Choreographer and dance filmmaker Robin Bisio will unveil her latest work on Saturday, October 19, on the sand beneath Shoreline Park.


“Anemone Ball” to Premiere on the Beach

Choreographer Robin Bisio Unveils New Dance


For most dancer makers, the stage is the site of performance. For Robin Bisio, it’s just as often a sand dune or a lawn, a windswept beach, or a meadow studded with wildflowers. Bisio does more than set her dances in the natural world; she gives it a starring role.

This Saturday, October 19, Bisio will present “Anemone Ball,” a site-specific dance staged on the beach below Shoreline Park. Free and open to the public, the work will feature professional dancers and live classical music. Beach chairs and blankets will take the place of theater seats, and instead of curtains, audience members will gaze out at the undulating Pacific.

Since the late 1970s, the choreographer and dance filmmaker has lived on the Santa Barbara Mesa. Across the street from her house, a winding flight of stairs leads down the coastal cliffs to the sandy beach below. Perched as she is on the edge of the continent, Bisio says she can’t help but feel the influence of the ocean. “It’s a special thing to be able to breathe the sea air and to see how the sea constantly changes,” she notes. “It’s really interesting to have that be the slate that you work your life around.”

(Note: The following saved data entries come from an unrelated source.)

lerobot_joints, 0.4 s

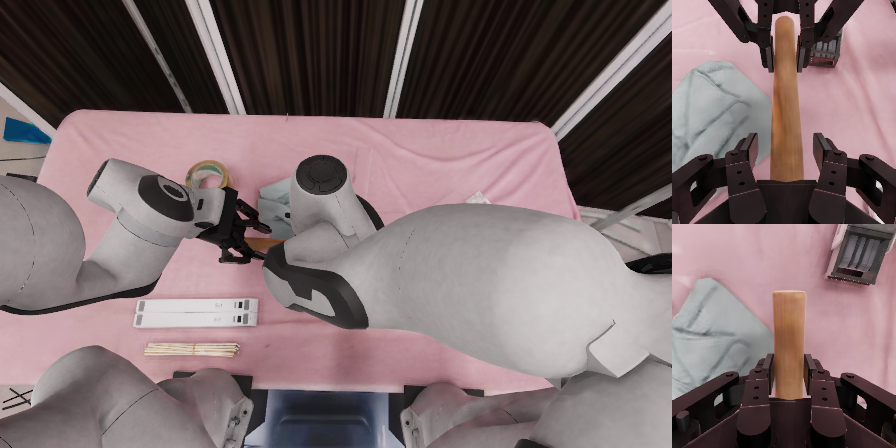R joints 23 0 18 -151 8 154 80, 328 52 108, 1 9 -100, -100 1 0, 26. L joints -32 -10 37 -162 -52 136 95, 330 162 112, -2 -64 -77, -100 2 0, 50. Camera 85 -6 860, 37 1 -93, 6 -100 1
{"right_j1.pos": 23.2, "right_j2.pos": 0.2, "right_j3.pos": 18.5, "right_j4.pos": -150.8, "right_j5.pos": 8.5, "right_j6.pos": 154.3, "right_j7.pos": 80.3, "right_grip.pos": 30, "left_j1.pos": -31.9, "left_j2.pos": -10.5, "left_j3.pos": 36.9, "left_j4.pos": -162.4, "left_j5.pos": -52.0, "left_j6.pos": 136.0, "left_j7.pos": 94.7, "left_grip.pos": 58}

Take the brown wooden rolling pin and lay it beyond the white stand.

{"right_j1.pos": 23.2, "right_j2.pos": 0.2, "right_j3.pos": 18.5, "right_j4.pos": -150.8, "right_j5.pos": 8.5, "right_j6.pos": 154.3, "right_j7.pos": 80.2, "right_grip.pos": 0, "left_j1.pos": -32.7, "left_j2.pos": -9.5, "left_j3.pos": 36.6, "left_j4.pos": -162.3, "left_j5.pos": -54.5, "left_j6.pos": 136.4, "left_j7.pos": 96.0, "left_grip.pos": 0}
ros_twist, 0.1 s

Much of Bisio’s oeuvre consists of outdoor dances and films set in nature, generally featuring one or more female dancers. Her performers are nearly always barefoot, their feet planted in leaves, sand, or dirt. Often, they wear tutus or dresses, retaining an echo of the dance stage even as they roll in the grass or leap between boulders.

“Anemone Ball” differs from much of Bisio’s recent work in that it features a male dancer, Kyle Castillo, whose presence Bisio says lends a certain formality to dance partnering. It was from watching him lifting and supporting female dancers that she first had the image of a formal ball — a vision from which “Anemone Ball” was born. Dancers Weslie Ching, Monica Ford, Cybil Gilbertson, and Kaita Lepore Mrazek will join Castillo for a dance Bisio says emerged organically through rehearsals both in the studio and on site.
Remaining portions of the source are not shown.